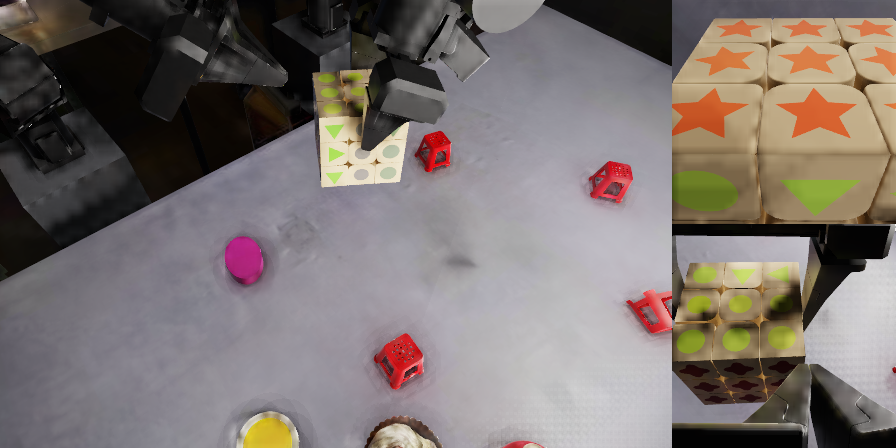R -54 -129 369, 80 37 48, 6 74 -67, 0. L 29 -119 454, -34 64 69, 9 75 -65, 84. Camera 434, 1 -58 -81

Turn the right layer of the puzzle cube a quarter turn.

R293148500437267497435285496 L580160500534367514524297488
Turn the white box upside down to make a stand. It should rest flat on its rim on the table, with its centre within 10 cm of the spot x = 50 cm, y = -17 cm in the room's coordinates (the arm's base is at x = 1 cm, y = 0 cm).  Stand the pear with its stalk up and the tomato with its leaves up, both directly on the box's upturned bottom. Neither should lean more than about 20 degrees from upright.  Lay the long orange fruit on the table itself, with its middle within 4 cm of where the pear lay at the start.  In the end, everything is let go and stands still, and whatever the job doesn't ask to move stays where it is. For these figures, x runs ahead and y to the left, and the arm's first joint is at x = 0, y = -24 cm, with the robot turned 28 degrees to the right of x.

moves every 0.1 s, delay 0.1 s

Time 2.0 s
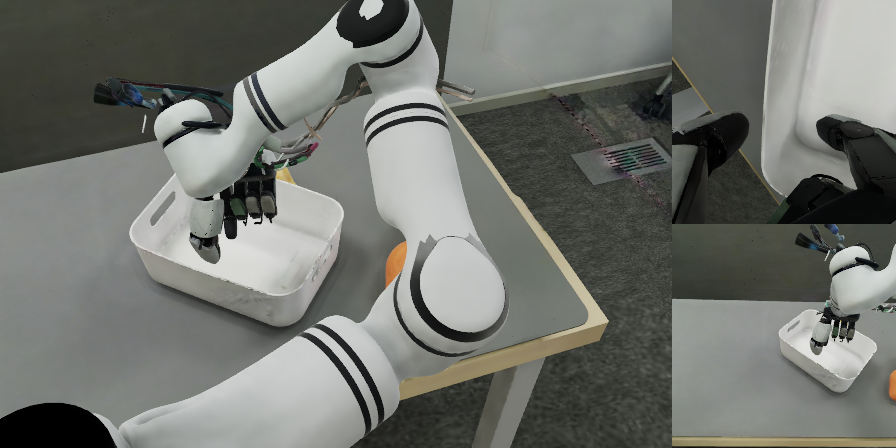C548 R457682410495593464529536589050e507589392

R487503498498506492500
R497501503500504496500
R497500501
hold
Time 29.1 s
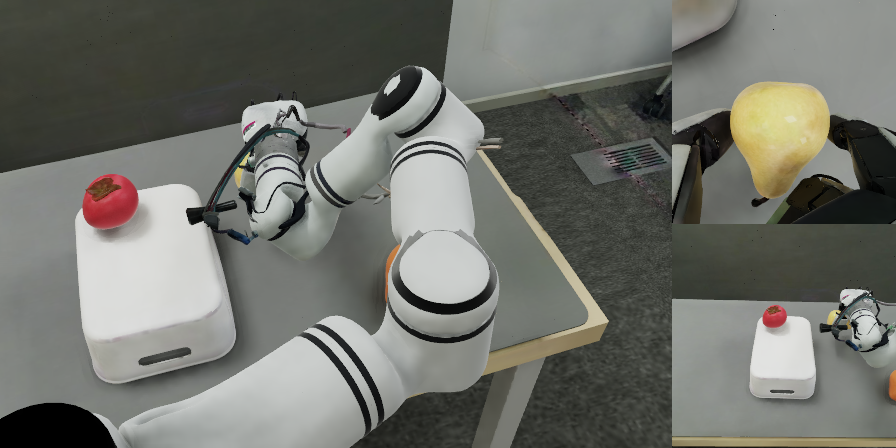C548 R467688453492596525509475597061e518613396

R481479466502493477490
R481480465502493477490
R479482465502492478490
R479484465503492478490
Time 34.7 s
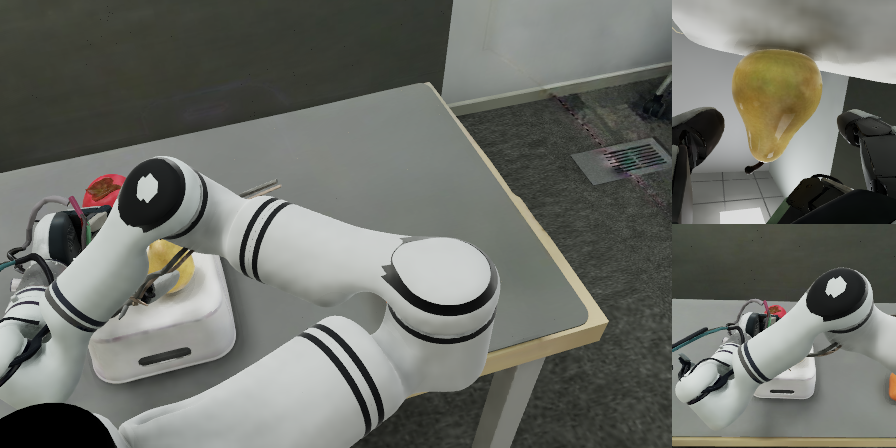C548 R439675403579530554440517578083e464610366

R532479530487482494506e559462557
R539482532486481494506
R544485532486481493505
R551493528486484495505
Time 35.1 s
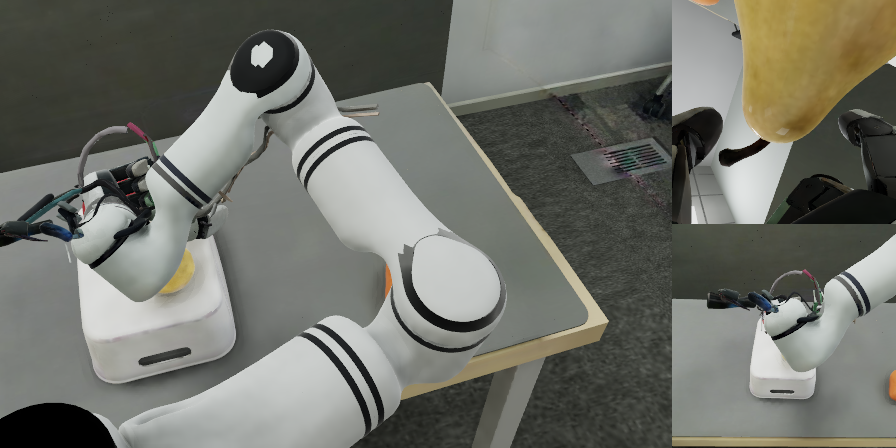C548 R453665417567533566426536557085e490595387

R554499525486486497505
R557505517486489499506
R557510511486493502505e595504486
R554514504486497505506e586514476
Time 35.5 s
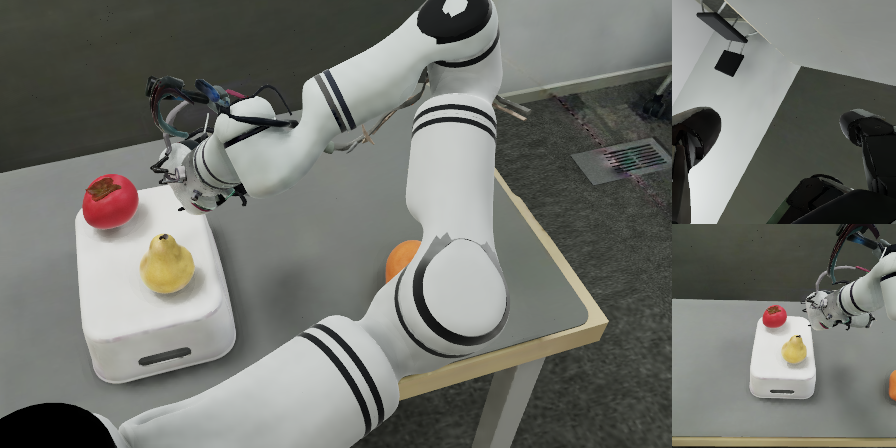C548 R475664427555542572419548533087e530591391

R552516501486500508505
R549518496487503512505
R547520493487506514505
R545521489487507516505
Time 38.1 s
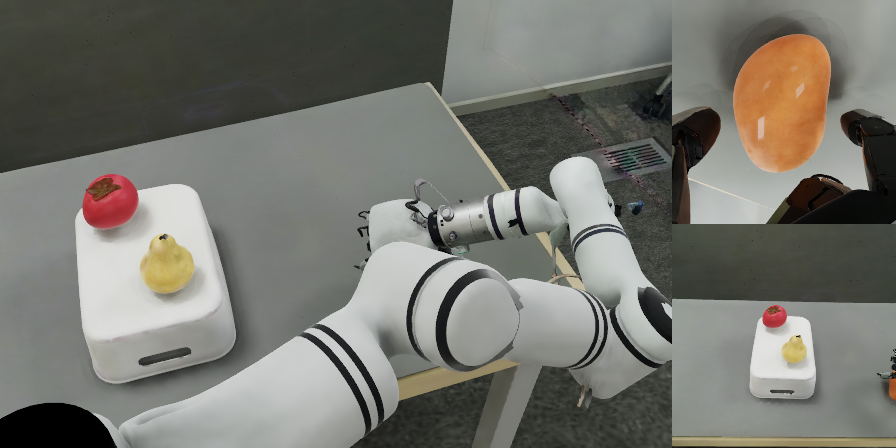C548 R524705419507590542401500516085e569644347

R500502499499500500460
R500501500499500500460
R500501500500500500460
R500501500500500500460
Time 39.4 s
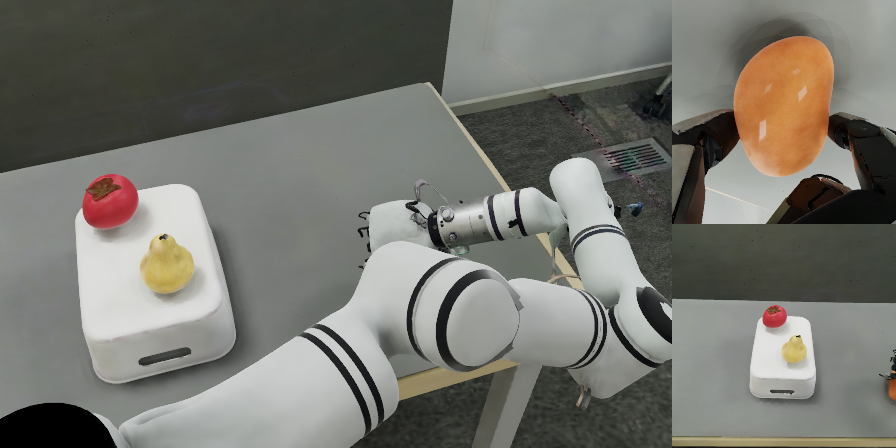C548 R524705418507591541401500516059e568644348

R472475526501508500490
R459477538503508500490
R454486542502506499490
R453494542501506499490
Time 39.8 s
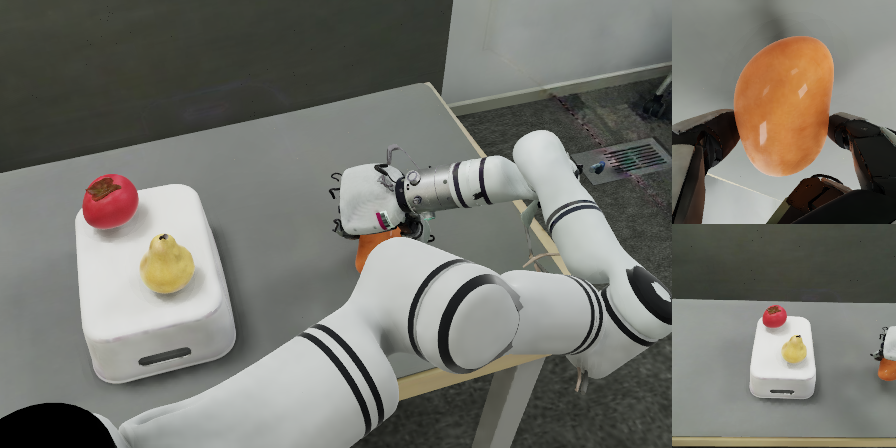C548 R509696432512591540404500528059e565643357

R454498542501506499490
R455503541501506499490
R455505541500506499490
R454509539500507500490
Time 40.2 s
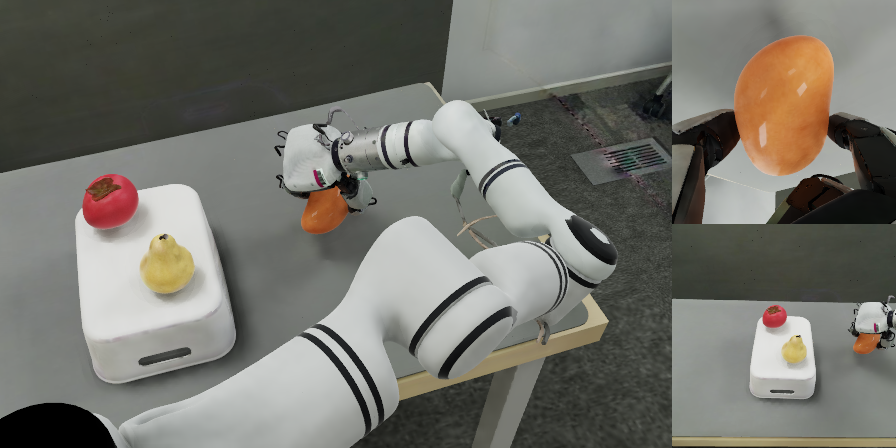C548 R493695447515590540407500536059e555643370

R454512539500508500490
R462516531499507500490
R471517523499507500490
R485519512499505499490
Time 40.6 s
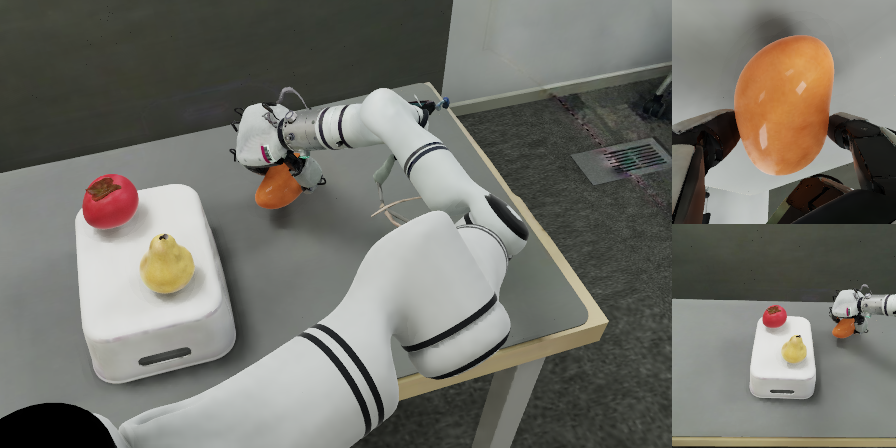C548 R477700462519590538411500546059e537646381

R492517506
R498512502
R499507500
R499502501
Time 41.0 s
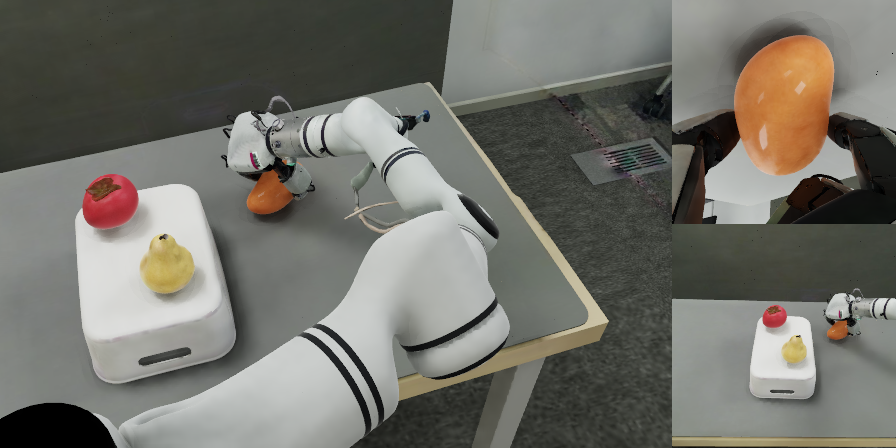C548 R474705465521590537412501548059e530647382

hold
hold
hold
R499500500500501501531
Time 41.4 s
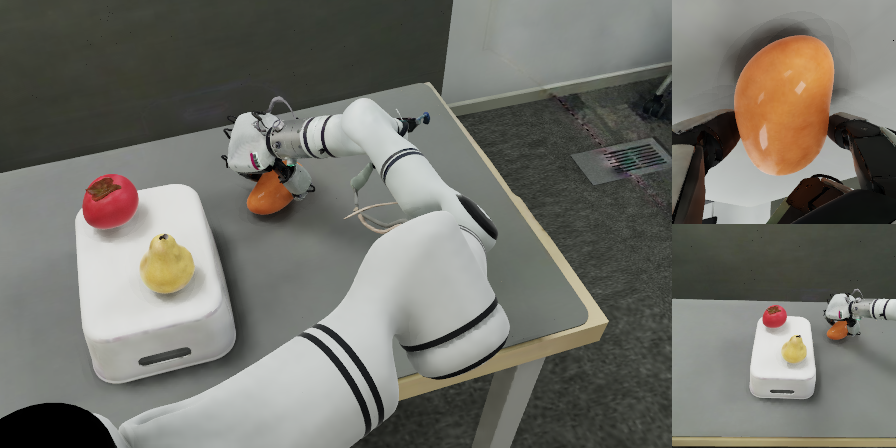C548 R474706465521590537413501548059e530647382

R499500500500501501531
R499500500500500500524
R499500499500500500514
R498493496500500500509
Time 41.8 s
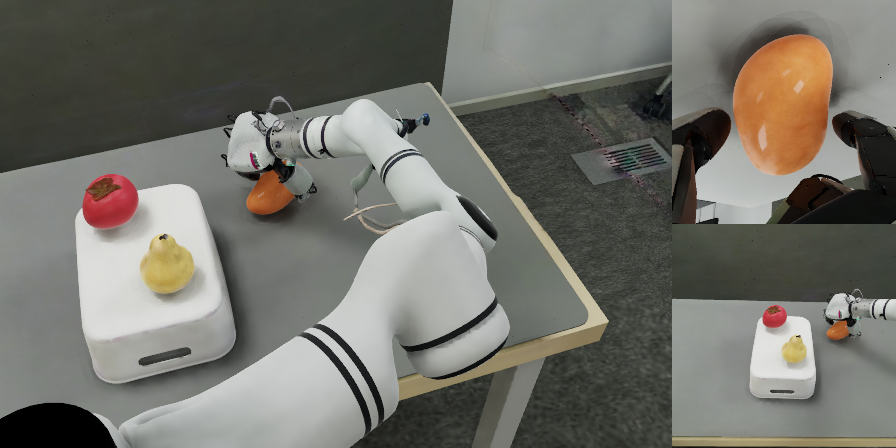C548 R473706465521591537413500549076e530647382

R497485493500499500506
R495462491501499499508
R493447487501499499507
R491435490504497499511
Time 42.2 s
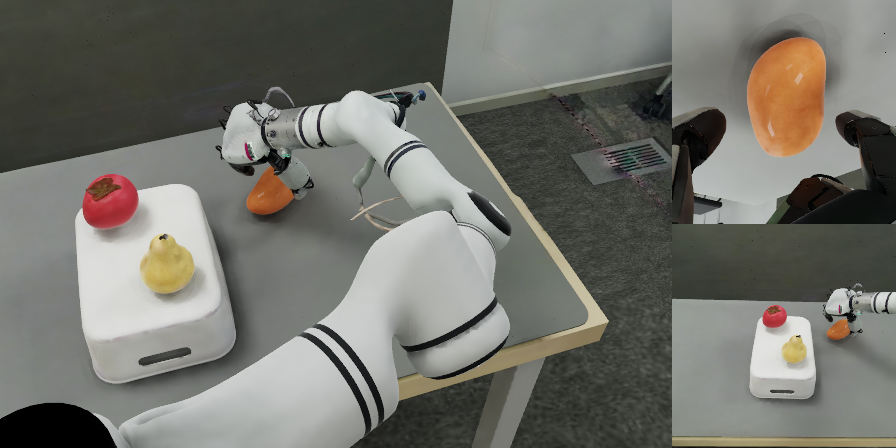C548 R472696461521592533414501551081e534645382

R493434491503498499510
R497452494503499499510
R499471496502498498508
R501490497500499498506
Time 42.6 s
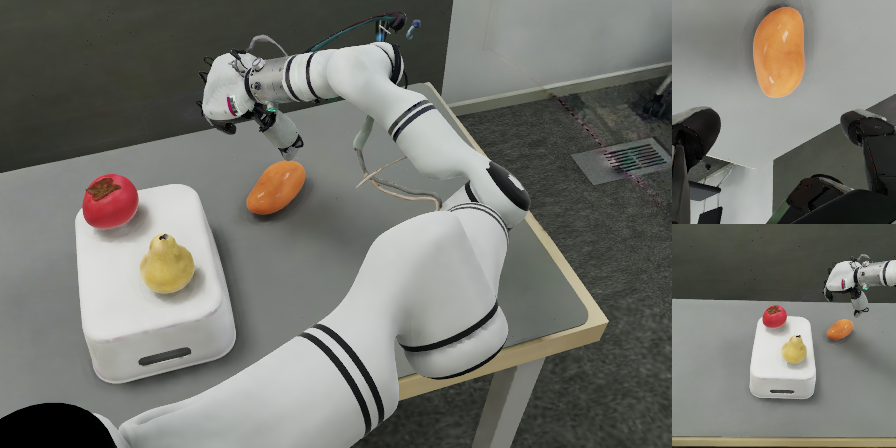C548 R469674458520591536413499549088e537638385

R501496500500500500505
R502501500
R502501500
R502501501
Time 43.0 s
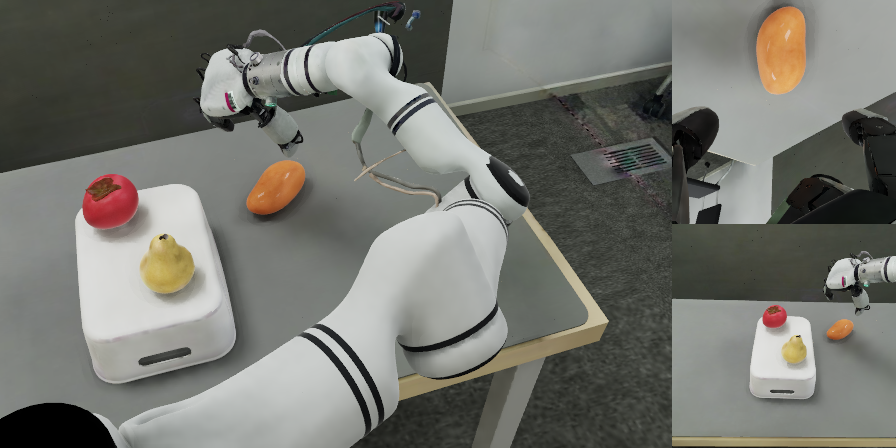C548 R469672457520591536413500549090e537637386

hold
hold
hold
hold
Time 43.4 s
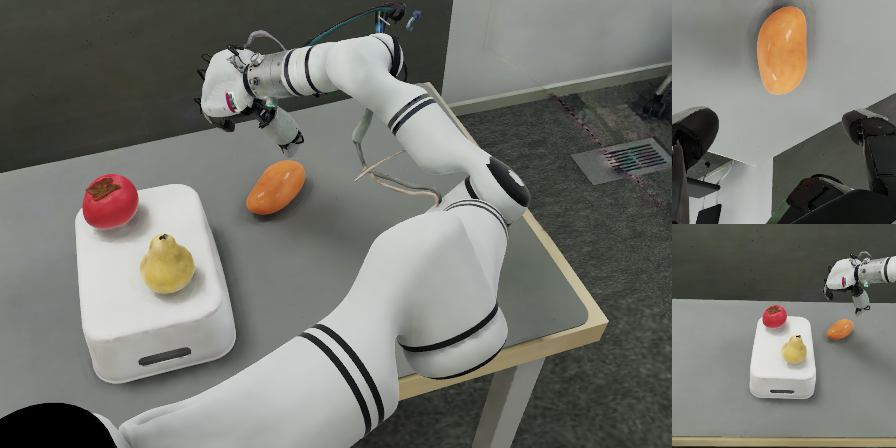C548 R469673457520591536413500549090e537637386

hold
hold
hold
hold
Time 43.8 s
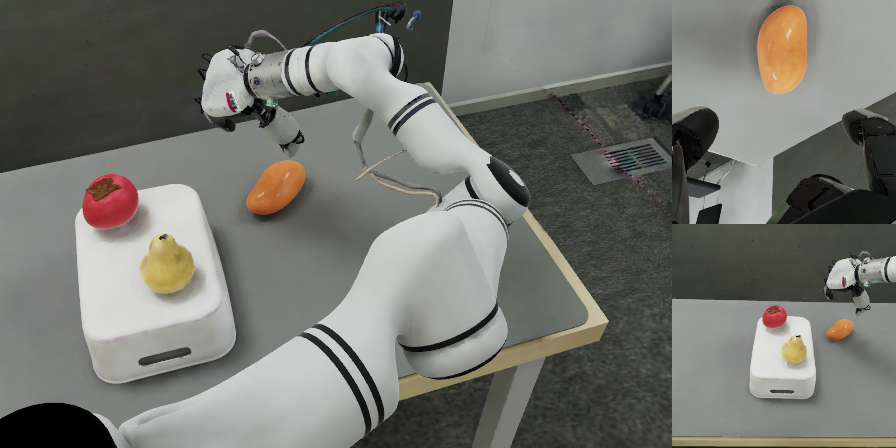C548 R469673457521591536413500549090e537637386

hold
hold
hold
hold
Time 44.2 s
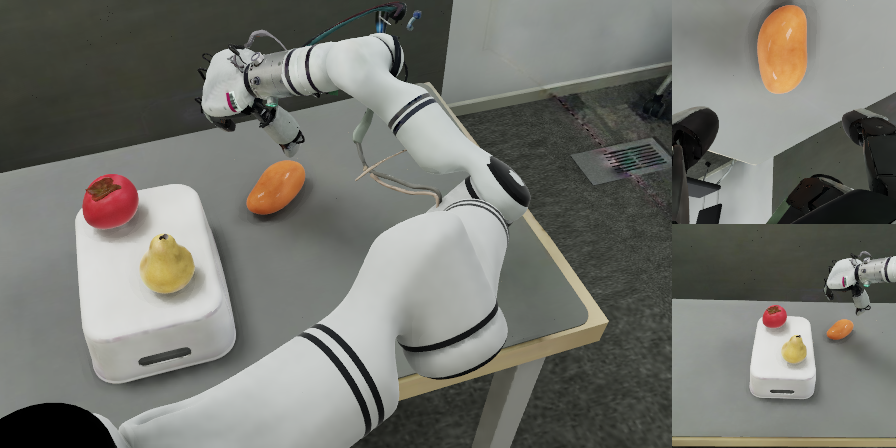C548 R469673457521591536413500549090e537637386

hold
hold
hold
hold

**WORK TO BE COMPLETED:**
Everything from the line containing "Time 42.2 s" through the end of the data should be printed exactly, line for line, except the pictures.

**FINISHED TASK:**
Time 42.2 s
C548 R472696461521592533414501551081e534645382

R493434491503498499510
R497452494503499499510
R499471496502498498508
R501490497500499498506
Time 42.6 s
C548 R469674458520591536413499549088e537638385

R501496500500500500505
R502501500
R502501500
R502501501
Time 43.0 s
C548 R469672457520591536413500549090e537637386

hold
hold
hold
hold
Time 43.4 s
C548 R469673457520591536413500549090e537637386

hold
hold
hold
hold
Time 43.8 s
C548 R469673457521591536413500549090e537637386

hold
hold
hold
hold
Time 44.2 s
C548 R469673457521591536413500549090e537637386

hold
hold
hold
hold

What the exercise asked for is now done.